When R reads in data from a CSV file, it saves it as a type of object known as a data frame. Let us look at the top of temperature:

head(temperature)
  year jan feb mar apr  may  jun  jul  aug  sep oct nov dec
1 1884 4.9 3.9 4.9 6.0  9.7 12.6 14.7 15.5 13.0 8.0 4.6 2.9
2 1885 1.8 4.1 3.2 6.3  7.5 12.4 14.5 12.2 10.7 6.1 4.6 2.7
3 1886 0.8 0.5 2.6 5.9  8.4 11.6 14.2 14.3 12.0 9.8 5.4 0.9
4 1887 1.3 3.1 3.0 5.3  8.1 14.1 15.9 13.8 10.4 6.1 3.7 1.8
5 1888 2.5 1.1 1.7 5.1  9.2 11.3 12.0 12.6 10.8 7.1 6.3 3.9
6 1889 2.7 1.9 3.4 5.7 11.3 14.0 13.5 13.5 11.3 7.5 5.5 2.4

A data frame is a two-dimensional table. The columns have names: the names "year", "jan", "feb", etc, that we saw above. The rows are simply numbered.

We can extract a single data point using the square brackets [ ], similar to how we extracted single entries of vectors on R Worksheet 2. So, the datapoint in row 21 and column “oct” is

temperature[21, "oct"]
[1] 8.7

The notation here in the square brackets is: first the number of the row, then a comma, then the name of the column in quotation marks. (Don’t forget the quotation marks!)

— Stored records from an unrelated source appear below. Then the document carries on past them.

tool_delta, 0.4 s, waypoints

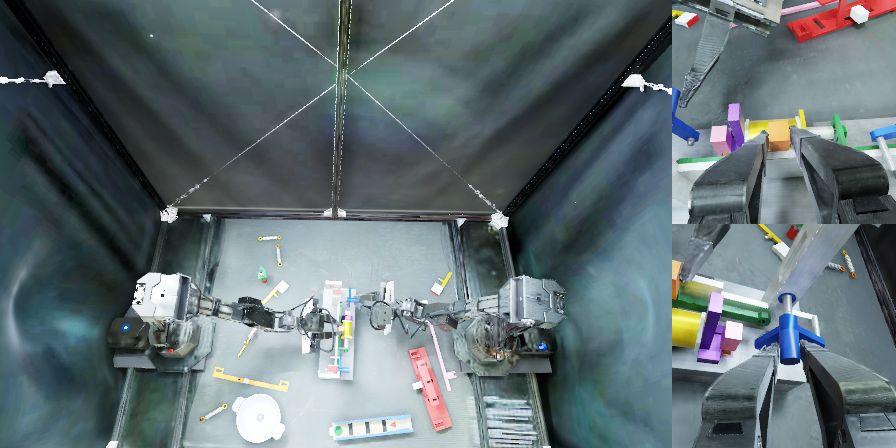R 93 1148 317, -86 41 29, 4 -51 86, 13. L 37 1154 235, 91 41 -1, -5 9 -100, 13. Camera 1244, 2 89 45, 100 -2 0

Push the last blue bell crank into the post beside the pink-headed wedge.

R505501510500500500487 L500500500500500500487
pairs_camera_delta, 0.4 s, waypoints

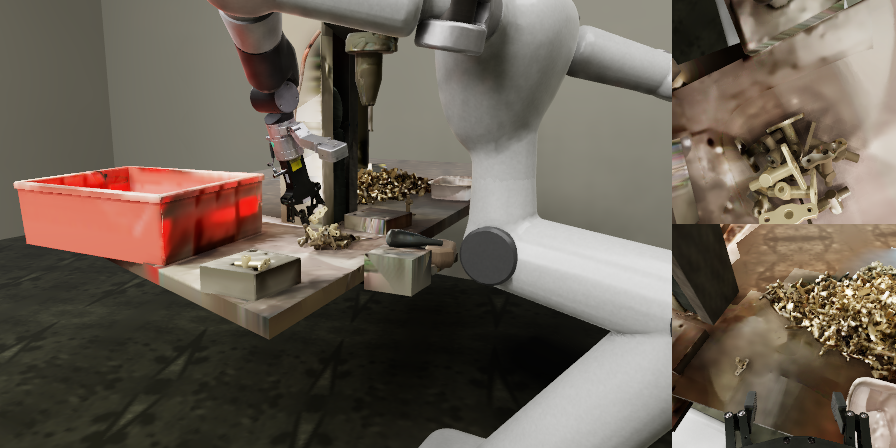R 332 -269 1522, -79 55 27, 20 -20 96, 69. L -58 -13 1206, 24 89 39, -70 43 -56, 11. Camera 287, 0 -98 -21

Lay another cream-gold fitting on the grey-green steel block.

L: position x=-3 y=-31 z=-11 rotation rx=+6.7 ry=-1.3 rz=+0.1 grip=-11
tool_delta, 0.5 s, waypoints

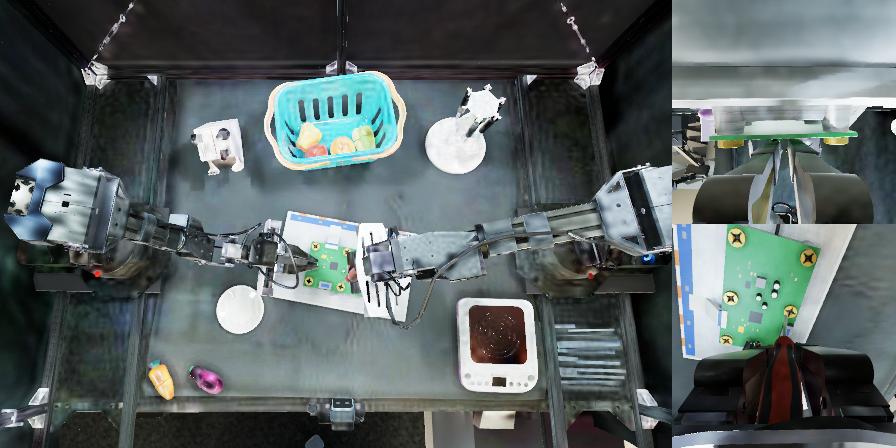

You’ll also remember from R Worksheet 2 that we can pull out a segment from a column with, for example,

temperature[21:26, "oct"]
[1]  8.7  6.1  9.6  8.7 11.1  9.1

If we want a whole row, we can just omit the column identifier – but remember that we still need the comma!

temperature[21, ]
   year jan feb mar apr may  jun  jul  aug  sep oct nov dec
21 1904 3.1   2 3.1 7.6 9.4 12.2 15.3 13.8 11.7 8.7 4.6 2.5

Similarly, if we want a whole column we can miss out the row identifier – but still keep the comma! – with

temperature[, "oct"]

(I won’t print the whole output here.) However, we want a whole column sufficiently often that there’s a shorter and more convenient notation where we just use a $ sign, and don’t need to worry about the square brackets, the comma, or the quotation marks.

temperature$oct

Exercise 3.2 We continue with the temperature data.
(a) What year does the 40th row correspond to?
(b) What was the temperature in August of that year?
(c) Output the whole list of January temperatures.
(d) Output the December temperature for rows 50 to 60.

Functions with data

Once we extract the rows or columns we need, we can then apply any of the functions we learned about on R Worksheet 2, like mean(), median(), var(), IQR(), cor(), min(), max() and so on.

So, for example, the mean February temperature is given by

mean(temperature$feb)
[1] 3.081618

the interquartile range of April temperatures in the first 100 rows is given by

IQR(temperature[1:100, "apr"])
[1] 1.625

the correlation between June and July temperatures is

cor(temperature$jun, temperature$jul)
[1] 0.2827105

and so on. Remember we can use round() and signif() with these to round the answers.

Exercise 3.3. We continue with the temperature data.
(a) What was the median temperature in September?
(b) What is the sample variance of the first fifty years of February data?
(c) What is the lowest December temperature?
(d) What is the correlation between October and November temperatures, restricted only to the first 100 years of data?